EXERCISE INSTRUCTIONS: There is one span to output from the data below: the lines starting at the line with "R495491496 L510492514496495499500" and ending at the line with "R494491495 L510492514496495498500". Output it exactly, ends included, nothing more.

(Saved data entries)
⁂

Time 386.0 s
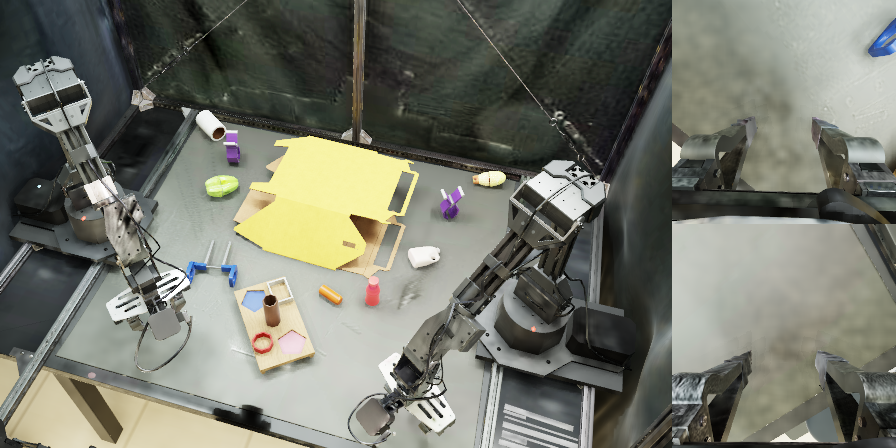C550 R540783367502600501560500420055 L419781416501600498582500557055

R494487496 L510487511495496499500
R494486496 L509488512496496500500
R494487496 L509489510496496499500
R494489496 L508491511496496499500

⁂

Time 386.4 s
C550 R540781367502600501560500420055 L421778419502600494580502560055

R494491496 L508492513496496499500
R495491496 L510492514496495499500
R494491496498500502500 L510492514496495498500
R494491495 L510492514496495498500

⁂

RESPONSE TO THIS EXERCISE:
R495491496 L510492514496495499500
R494491496498500502500 L510492514496495498500
R494491495 L510492514496495498500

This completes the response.